The temple at Huma, known as The Leaning Temple of Huma, dedicated to Lord Vimaleswar, was already rebuilt by King Baliar Singh on the ruins of an ancient temple constructed by Anangabhima Deva III, a king of the Ganga dynasty. Following this, Ajit Singh established seven additional temples dedicated to the Sambhus: Kedarnath in Ambabhona, Viswanatha in Deogaon, Balunkeshwar in Gaisama, Mandhata in Maneswar, Swapneshwar in Sorna, Bisweshwara in Soranda, and Nilakantheswar in Nilji.

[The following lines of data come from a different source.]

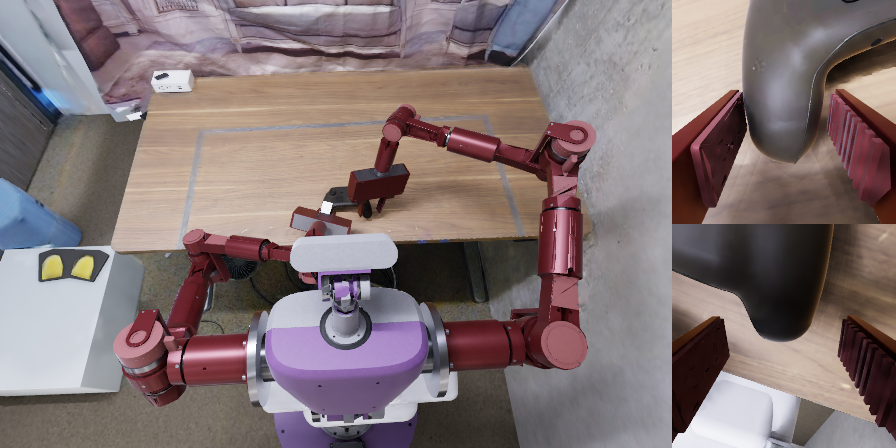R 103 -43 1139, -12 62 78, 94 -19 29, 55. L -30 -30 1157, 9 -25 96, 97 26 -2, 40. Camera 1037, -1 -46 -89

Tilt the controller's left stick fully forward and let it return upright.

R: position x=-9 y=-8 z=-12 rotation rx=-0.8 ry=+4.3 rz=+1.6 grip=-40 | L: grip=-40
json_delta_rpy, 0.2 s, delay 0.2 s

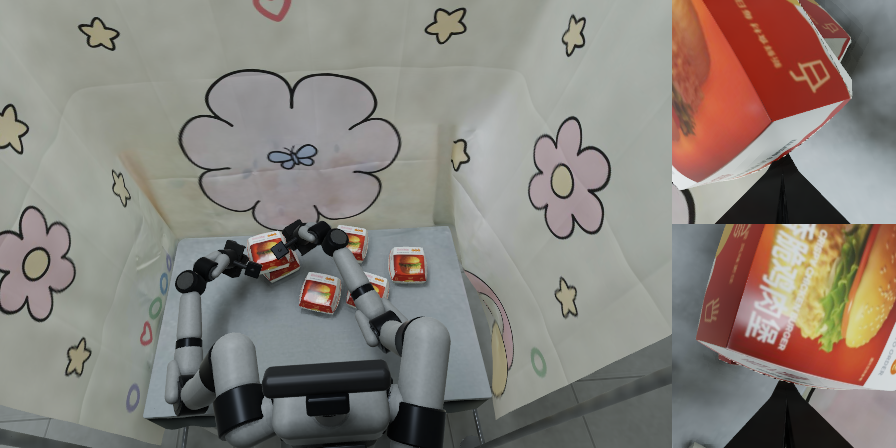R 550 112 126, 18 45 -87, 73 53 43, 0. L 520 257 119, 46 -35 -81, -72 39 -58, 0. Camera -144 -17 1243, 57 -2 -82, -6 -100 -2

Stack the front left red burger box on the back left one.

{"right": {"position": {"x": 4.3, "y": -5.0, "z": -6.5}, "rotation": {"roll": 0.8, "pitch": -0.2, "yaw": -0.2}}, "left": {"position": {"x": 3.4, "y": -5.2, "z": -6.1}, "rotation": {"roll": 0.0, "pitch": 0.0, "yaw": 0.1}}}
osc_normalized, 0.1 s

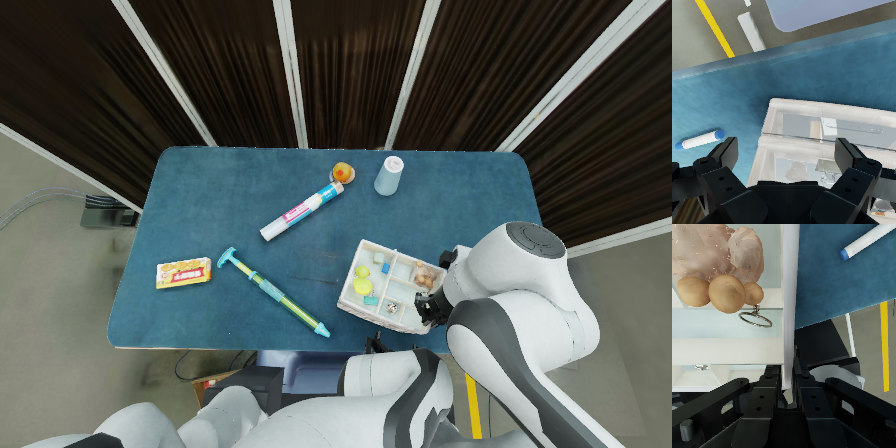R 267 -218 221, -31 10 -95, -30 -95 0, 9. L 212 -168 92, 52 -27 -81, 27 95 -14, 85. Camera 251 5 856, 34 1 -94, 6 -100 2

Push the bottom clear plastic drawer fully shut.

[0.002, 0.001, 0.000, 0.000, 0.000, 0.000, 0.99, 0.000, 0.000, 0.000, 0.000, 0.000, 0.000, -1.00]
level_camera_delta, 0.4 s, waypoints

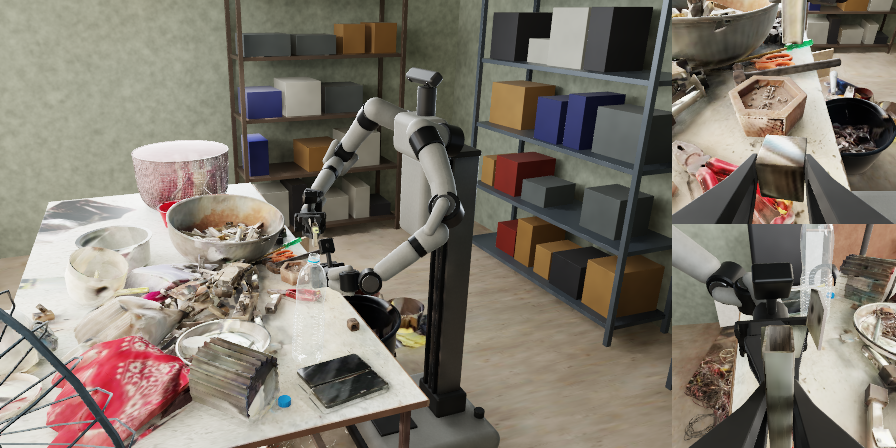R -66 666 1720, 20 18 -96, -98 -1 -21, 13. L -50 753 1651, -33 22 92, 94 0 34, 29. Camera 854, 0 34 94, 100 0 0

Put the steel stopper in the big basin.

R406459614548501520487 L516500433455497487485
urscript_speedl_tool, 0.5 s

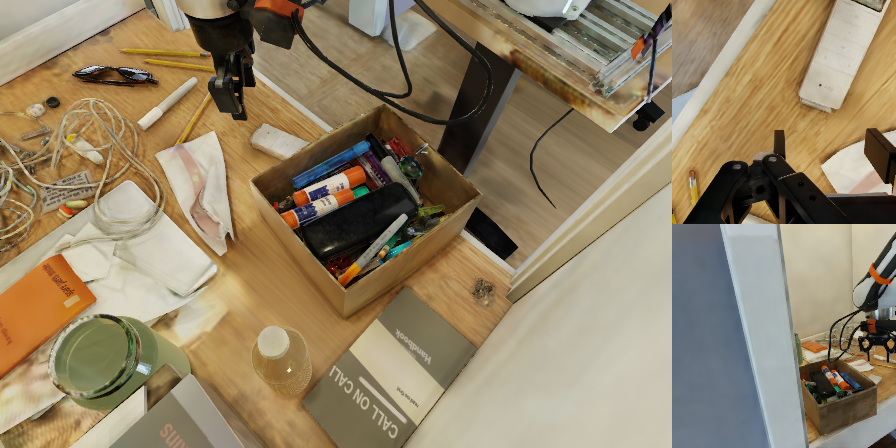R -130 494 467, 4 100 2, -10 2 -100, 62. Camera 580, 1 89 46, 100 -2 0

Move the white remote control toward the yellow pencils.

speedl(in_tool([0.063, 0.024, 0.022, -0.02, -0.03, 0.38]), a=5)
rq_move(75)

In the Sasana villages of Puri, two of the most significant festivals are Sitalsasti and Rukmini Vivah. The Utkal Brahmins established their Ista Dev (personal deity), Lord Balunkeswar, at Balibandha, Sambalpur, and were the first to initiate the Sitalsasti Jatra under royal patronage. Later, the Aranyaka Brahmins, who primarily worship Lord Jagannath and follow the Vaishnava tradition, established the Loknath temple at Jhaduapada. They also started their own version of the Sitalsasti Jatra.

King Ajit Singh patronized the Sitalsasthi Jatra/Yatra, which commemorates the marriage of Hara (Shiva) and Parvati at Sambalpur on the Jyestha Sukla Paksha Panchami. In this festival, the marriage of the divine couple is celebrated in a manner akin to a human wedding. Several religious rituals are observed during the event, including Thal Utha (the beginning of the ceremony), Patarpendi (the binding ritual), Guagunda (invitation), and Ganthla Khula (the opening of the sacred thread).

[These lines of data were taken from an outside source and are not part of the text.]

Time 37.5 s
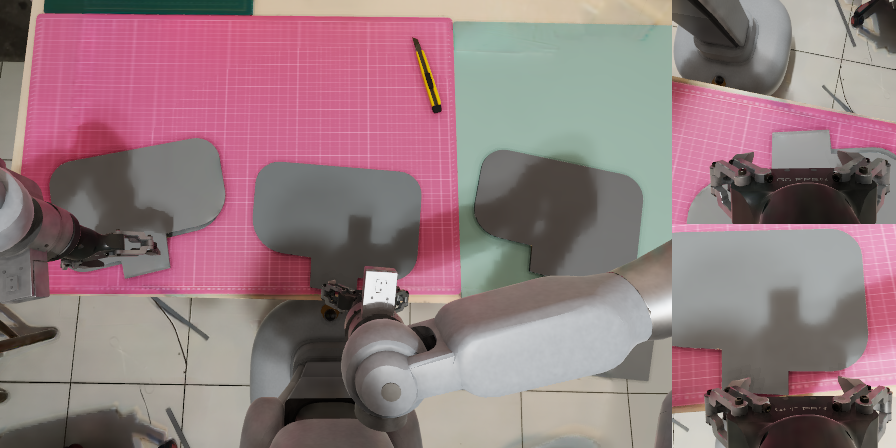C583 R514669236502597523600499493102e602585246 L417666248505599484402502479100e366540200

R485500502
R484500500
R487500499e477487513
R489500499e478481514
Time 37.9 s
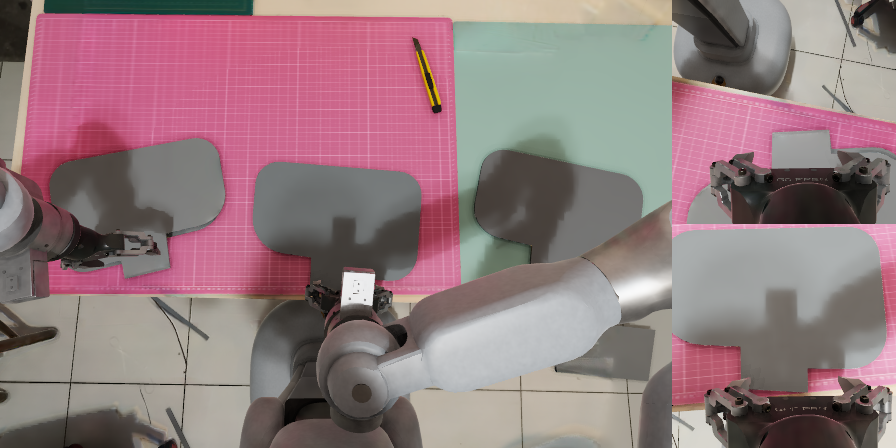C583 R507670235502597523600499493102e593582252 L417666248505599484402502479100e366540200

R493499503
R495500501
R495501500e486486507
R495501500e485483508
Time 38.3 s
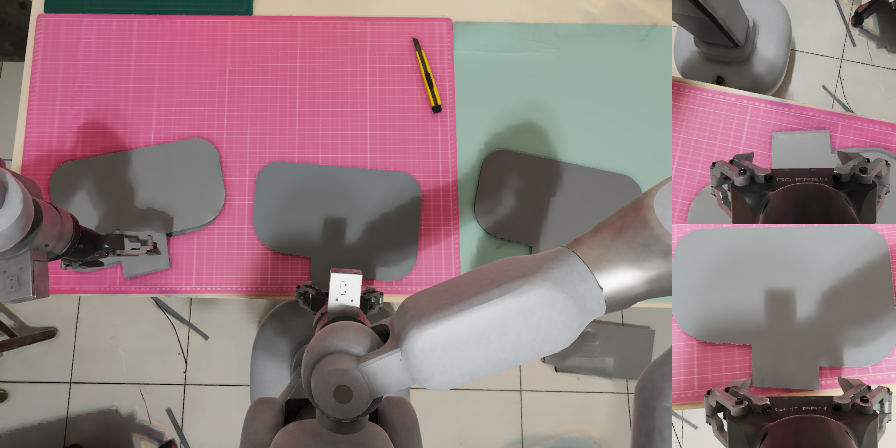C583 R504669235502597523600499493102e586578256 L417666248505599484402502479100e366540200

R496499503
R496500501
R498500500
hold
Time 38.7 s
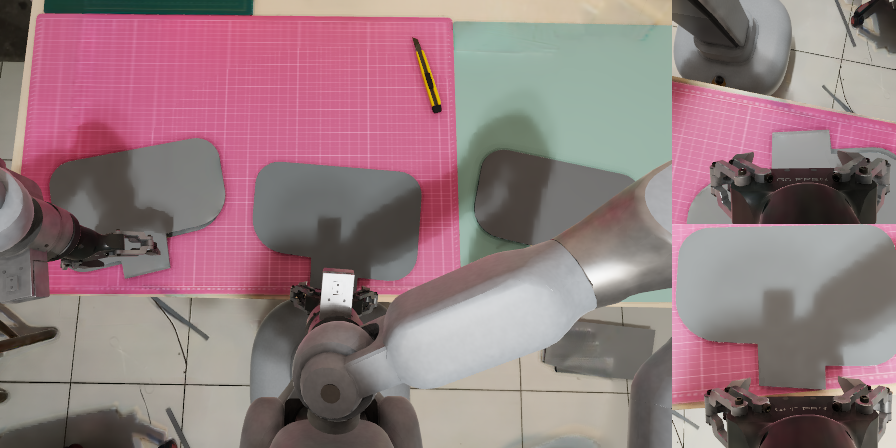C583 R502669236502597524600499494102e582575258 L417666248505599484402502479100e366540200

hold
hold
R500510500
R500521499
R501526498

Similar to how Lord Jagannath is revered as a Ganadevata (deity of the Ganas) during the Ratha Yatra, both Shiva and Parvati are also treated as Ganadevata during the Sitalsasthi festival.

==The ceremony==

During the Sitalsasthi Jatra, a designated family assumes the role of Parvati’s parents and ceremonially offers her hand in marriage to Shiva. However, as Shiva is considered Swayambhu (self-existent), no family assumes the role of his parents.

During the Sitalsasthi Jatra, Shiva begins his marriage procession from his temple, accompanied by other gods and goddesses. Nrusingha (Narasimha) leads the procession to the bride’s residence. The family representing Parvati’s parents welcomes the Baraat (wedding procession) in a manner similar to traditional human weddings.

The idols of Shiva and Parvati are placed in an elaborately decorated palanquin, and the designated family members perform the Kanyadana (ceremonial offering of the bride). The marriage is then solemnised according to traditional rituals.

On the following day, the newlyweds return to the temple in a ritual known as Mandir Pravesh. The festival is celebrated with folk dance, folk music, various traditional dance forms, and themed floats, making it a grand cultural event.

Initially, the Sitalsasthi carnival was organized in two localities of Sambalpur city—Nandapada and Jharuapada. In 1972, the residents of Mudipada introduced a third procession, expanding the scale of the festival. Over time, a Joint Coordination Committee was formed to oversee the overall arrangements for the carnival.

Today, the Sitalsasthi carnival has grown significantly, with celebrations taking place across various streets of Sambalpur. The festival has also extended to nearby towns such as Bargarh, Padampur, Barpali and Jharsuguda, making it one of the most prominent cultural and religious festivals of Western Odisha.